Word Clusters-Sentiment.py

# -*- coding: utf-8 -*-
# <nbformat>3.0</nbformat>

# <rawcell>

# This is a refactoring of earlier Word Clusters, code moved to:
#     my_feature_ex.py
#     my_word_cloud.py

# <codecell>

%pylab inline
plt.rc('figure', figsize=(8, 8))

import cPickle as pickle

import sys
sys.path.append('/Library/Frameworks/Python.framework/Versions/2.7/lib/python2.7/site-packages/')
sys.path.append('/Users/doug/SW_Dev/NLTK_Experiments/')

import pprint
import collections
import operator

import my_feature_ex as fx
import my_word_cloud as wcloud

# <codecell>

import nltk
import json
sys.path.append('/Users/doug/SW_Dev/ark-tweet-nlp-0.3.2')
import CMUTweetTagger
#print CMUTweetTagger.runtagger_parse(['example tweet 1', '@foo example tweet 2'])

RUN_TAGGER_CMD = "java -XX:ParallelGCThreads=2 -Xmx500m -jar /Users/doug/SW_Dev/ark-tweet-nlp-0.3.2/ark-tweet-nlp-0.3.2.jar"
RUN_TAGGER_CMD_PTB = "java -XX:ParallelGCThreads=2 -Xmx500m -jar /Users/doug/SW_Dev/ark-tweet-nlp-0.3.2/ark-tweet-nlp-0.3.2.jar --model /Users/doug/SW_Dev/ark-tweet-nlp-0.3.2/model.ritter_ptb_alldata_fixed.20130723.txt"
print CMUTweetTagger.runtagger_parse(['example tweet 1', 'example tweet 2'], run_tagger_cmd=RUN_TAGGER_CMD)
print CMUTweetTagger.runtagger_parse(['example tweet 1', 'example tweet 2'], run_tagger_cmd=RUN_TAGGER_CMD_PTB)

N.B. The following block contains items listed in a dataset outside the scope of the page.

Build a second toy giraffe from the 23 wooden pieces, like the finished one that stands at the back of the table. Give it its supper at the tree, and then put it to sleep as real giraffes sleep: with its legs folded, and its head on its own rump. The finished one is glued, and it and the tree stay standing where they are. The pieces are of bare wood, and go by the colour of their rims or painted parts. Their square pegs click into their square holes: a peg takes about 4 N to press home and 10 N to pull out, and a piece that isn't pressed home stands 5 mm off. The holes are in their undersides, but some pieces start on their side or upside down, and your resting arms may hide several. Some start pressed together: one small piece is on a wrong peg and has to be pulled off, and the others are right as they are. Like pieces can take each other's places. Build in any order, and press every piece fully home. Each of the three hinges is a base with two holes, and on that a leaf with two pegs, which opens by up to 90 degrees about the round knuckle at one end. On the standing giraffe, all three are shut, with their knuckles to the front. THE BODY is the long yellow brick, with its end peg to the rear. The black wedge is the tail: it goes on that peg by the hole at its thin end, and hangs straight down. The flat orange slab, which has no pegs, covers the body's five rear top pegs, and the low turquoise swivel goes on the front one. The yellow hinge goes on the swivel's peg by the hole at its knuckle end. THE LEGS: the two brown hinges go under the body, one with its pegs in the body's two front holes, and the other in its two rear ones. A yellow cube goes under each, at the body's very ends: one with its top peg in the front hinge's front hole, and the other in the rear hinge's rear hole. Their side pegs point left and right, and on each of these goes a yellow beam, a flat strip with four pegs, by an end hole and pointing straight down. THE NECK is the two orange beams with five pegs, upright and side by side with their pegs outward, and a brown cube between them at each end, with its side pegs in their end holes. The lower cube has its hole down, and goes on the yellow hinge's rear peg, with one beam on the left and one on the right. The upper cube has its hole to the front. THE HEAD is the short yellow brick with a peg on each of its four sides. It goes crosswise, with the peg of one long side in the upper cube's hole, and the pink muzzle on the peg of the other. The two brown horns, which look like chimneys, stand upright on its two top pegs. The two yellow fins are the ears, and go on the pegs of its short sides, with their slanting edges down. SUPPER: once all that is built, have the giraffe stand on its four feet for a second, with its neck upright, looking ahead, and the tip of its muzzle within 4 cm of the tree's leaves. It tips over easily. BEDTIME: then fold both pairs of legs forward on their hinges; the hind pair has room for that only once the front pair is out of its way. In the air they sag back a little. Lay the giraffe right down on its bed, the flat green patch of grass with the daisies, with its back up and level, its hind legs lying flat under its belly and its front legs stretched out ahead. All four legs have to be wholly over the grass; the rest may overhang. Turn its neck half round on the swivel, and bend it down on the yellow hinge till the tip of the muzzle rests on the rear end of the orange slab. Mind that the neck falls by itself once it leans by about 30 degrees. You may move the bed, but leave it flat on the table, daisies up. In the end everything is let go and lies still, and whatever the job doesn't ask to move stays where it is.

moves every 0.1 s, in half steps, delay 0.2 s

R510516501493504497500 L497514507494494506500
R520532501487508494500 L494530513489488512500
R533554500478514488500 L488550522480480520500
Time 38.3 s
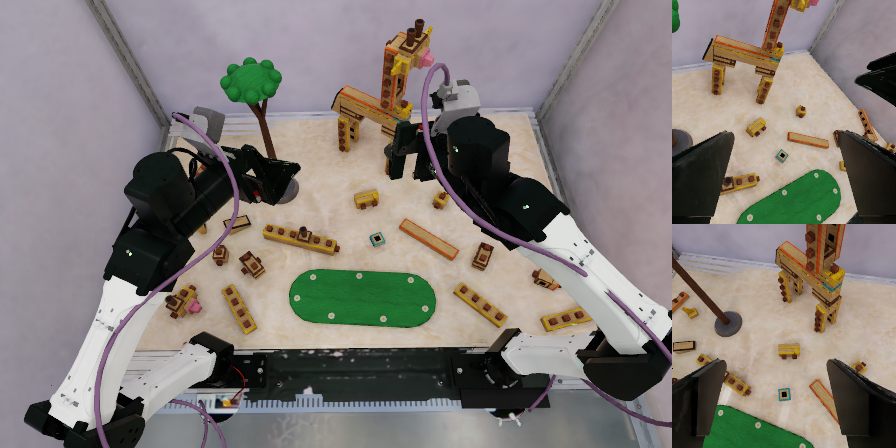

def annotate_pos(tweets, ptb=False):
    if ptb:
        tagger_cmd = RUN_TAGGER_CMD_PTB
    else:
        tagger_cmd = RUN_TAGGER_CMD
    ids = []
    texts = []
    for key, value in tweets.items():
        ids.append(key)
        texts.append(json.dumps({'text':value['text']}))
    pos = CMUTweetTagger.runtagger_parse(texts, run_tagger_cmd=tagger_cmd)
    
    if len(ids) != len(pos):
        raise Exception("Error: Tweet Tagger returned incorrect results") 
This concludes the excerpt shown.